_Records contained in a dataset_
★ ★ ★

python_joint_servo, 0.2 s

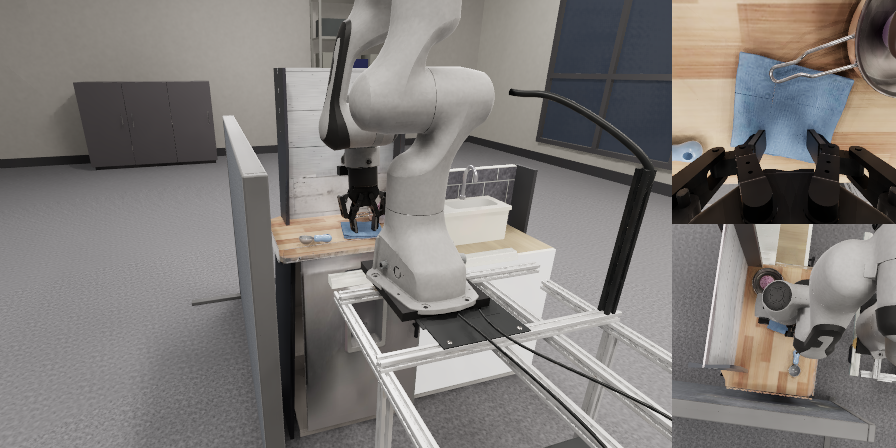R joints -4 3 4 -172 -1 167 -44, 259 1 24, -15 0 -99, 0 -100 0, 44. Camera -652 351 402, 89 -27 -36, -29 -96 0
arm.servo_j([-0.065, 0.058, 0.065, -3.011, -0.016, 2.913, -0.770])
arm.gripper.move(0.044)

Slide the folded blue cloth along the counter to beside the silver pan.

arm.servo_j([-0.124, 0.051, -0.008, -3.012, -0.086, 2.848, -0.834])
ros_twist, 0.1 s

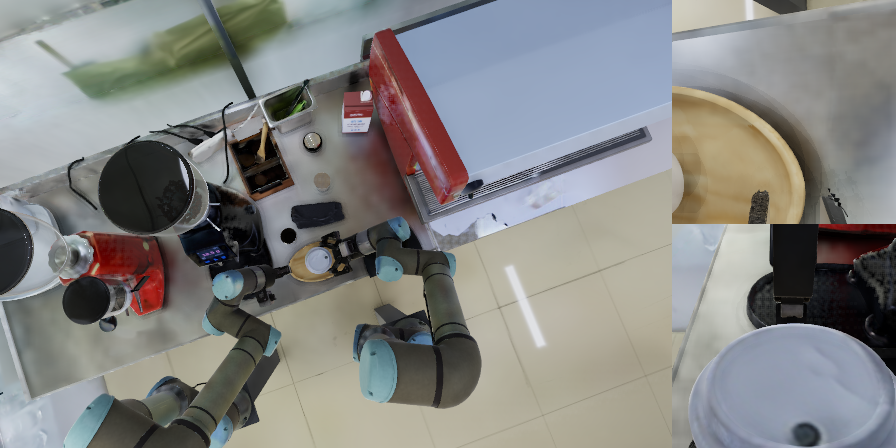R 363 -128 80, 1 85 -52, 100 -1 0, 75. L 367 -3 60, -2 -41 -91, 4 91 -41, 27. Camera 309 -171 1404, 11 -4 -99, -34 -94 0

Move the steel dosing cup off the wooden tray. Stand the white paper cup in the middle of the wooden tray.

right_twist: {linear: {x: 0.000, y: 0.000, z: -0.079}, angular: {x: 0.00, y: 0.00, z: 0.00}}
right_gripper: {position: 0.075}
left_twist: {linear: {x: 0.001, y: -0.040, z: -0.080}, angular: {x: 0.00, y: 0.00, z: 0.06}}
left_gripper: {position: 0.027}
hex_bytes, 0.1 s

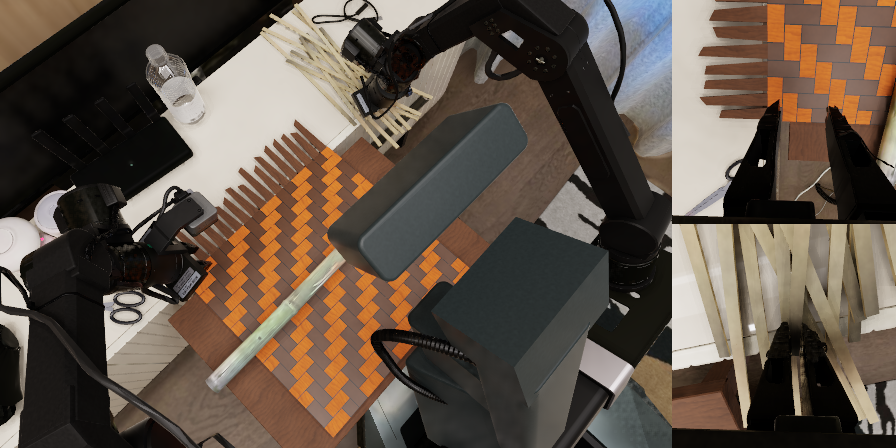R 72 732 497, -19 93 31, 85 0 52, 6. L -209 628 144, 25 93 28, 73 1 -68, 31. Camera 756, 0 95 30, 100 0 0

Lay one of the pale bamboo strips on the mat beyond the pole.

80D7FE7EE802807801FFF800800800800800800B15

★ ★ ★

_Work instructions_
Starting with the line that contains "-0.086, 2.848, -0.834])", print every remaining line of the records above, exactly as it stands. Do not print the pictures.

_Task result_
arm.servo_j([-0.124, 0.051, -0.008, -3.012, -0.086, 2.848, -0.834])
ros_twist, 0.1 s

R 363 -128 80, 1 85 -52, 100 -1 0, 75. L 367 -3 60, -2 -41 -91, 4 91 -41, 27. Camera 309 -171 1404, 11 -4 -99, -34 -94 0

Move the steel dosing cup off the wooden tray. Stand the white paper cup in the middle of the wooden tray.

right_twist: {linear: {x: 0.000, y: 0.000, z: -0.079}, angular: {x: 0.00, y: 0.00, z: 0.00}}
right_gripper: {position: 0.075}
left_twist: {linear: {x: 0.001, y: -0.040, z: -0.080}, angular: {x: 0.00, y: 0.00, z: 0.06}}
left_gripper: {position: 0.027}
hex_bytes, 0.1 s

R 72 732 497, -19 93 31, 85 0 52, 6. L -209 628 144, 25 93 28, 73 1 -68, 31. Camera 756, 0 95 30, 100 0 0

Lay one of the pale bamboo strips on the mat beyond the pole.

80D7FE7EE802807801FFF800800800800800800B15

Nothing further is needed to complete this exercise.